CHUK Artifacts supports three storage scopes with different lifecycles and access patterns:
| Scope | Lifecycle | Use Case | Access Control |
|---|---|---|---|
| session | Ephemeral (15min-24h) | Temporary work files, caches | Session-isolated |
| user | Persistent (long/unlimited) | User's saved files, documents | User-owned |
| sandbox | Shared (long/unlimited) | Templates, shared resources | Read-only (admin writes) |
Session-Scoped Storage (Default)
Ephemeral files that expire after a short time. Perfect for temporary work files and caches.
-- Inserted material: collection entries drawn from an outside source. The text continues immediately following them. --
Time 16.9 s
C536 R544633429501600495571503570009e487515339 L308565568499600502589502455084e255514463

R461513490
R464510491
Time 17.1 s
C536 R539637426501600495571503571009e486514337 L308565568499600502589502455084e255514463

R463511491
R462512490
# Default behavior - no changes needed
file_id = await store.store(
data=b"Temporary work file",
mime="text/plain",
summary="Work in progress",
user_id="alice",
# scope="session" is default
ttl=900 # 15 minutes
)
# Access requires same session
data = await store.retrieve(file_id, session_id=session_id)
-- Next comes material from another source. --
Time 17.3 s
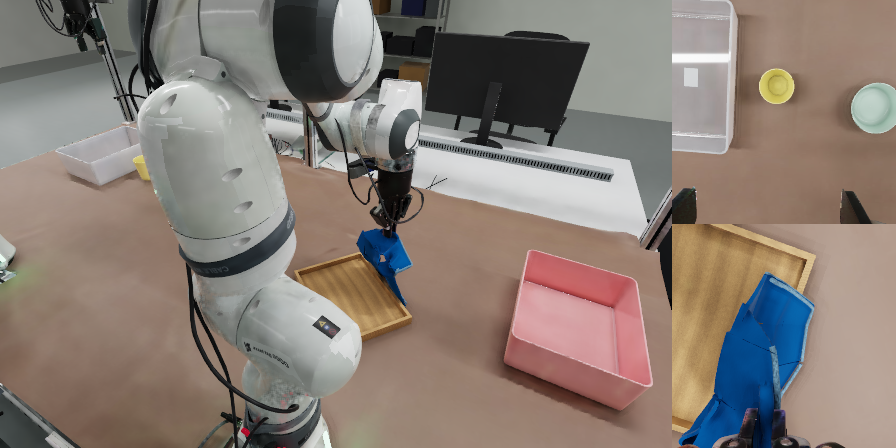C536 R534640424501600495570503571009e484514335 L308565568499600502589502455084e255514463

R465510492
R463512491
User-Scoped Storage (Persistent)
Persistent files that belong to a user and survive across all their sessions.
# Store persistently for user
document_id = await store.store(
data=pdf_bytes,
mime="application/pdf",
summary="Q4 Sales Report",
user_id="alice",
scope="user", # Persists across sessions!
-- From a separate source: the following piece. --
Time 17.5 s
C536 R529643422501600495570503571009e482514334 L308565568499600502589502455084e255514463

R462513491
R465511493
ttl=86400 * 365 # 1 year (or None for unlimited)
)
# Retrieve from any session - just need user_id
data = await store.retrieve(document_id, user_id="alice")
# Search all user's artifacts
alice_files = await store.search(user_id="alice", scope="user")
# Filter by MIME type
alice_pdfs = await store.search(
user_id="alice",
scope="user",
mime_prefix="application/pdf"
)
# Filter by custom metadata
q4_docs = await store.search(
user_id="alice",
scope="user",
meta_filter={"quarter": "Q4"}
)
Sandbox-Scoped Storage (Shared)
Shared resources accessible to all users in the sandbox. Read-only for regular users.
# Store shared template (admin operation)
template_id = await store.store(
data=template_bytes,
mime="image/png",
summary="Company logo",
scope="sandbox",
ttl=None # No expiry
)
# Anyone in sandbox can read
logo_data = await store.retrieve(template_id) # No user/session needed
# Search shared resources
templates = await store.search(scope="sandbox")
Access Control
Read access:
- Session scope: Only the owning session
- User scope: Only the owning user (across all sessions)
- Sandbox scope: Anyone in the sandbox
Write/delete access:
- Session scope: Only the owning session
- User scope: Only the owning user
- Sandbox scope: Admin operations only (not via regular API)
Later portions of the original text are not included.